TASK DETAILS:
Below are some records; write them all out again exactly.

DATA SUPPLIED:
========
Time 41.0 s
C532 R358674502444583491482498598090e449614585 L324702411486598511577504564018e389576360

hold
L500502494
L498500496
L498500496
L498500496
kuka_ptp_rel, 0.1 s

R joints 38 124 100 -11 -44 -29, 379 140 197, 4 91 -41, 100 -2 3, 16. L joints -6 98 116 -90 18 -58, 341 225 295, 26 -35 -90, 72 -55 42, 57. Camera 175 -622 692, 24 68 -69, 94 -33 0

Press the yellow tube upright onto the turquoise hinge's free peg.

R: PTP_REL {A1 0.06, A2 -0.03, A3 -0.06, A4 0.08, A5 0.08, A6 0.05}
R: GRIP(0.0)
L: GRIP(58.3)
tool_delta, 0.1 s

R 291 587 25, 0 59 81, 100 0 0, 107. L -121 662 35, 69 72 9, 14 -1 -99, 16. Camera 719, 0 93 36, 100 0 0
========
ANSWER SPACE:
Time 41.0 s
C532 R358674502444583491482498598090e449614585 L324702411486598511577504564018e389576360

hold
L500502494
L498500496
L498500496
L498500496
kuka_ptp_rel, 0.1 s

R joints 38 124 100 -11 -44 -29, 379 140 197, 4 91 -41, 100 -2 3, 16. L joints -6 98 116 -90 18 -58, 341 225 295, 26 -35 -90, 72 -55 42, 57. Camera 175 -622 692, 24 68 -69, 94 -33 0

Press the yellow tube upright onto the turquoise hinge's free peg.

R: PTP_REL {A1 0.06, A2 -0.03, A3 -0.06, A4 0.08, A5 0.08, A6 0.05}
R: GRIP(0.0)
L: GRIP(58.3)
tool_delta, 0.1 s

R 291 587 25, 0 59 81, 100 0 0, 107. L -121 662 35, 69 72 9, 14 -1 -99, 16. Camera 719, 0 93 36, 100 0 0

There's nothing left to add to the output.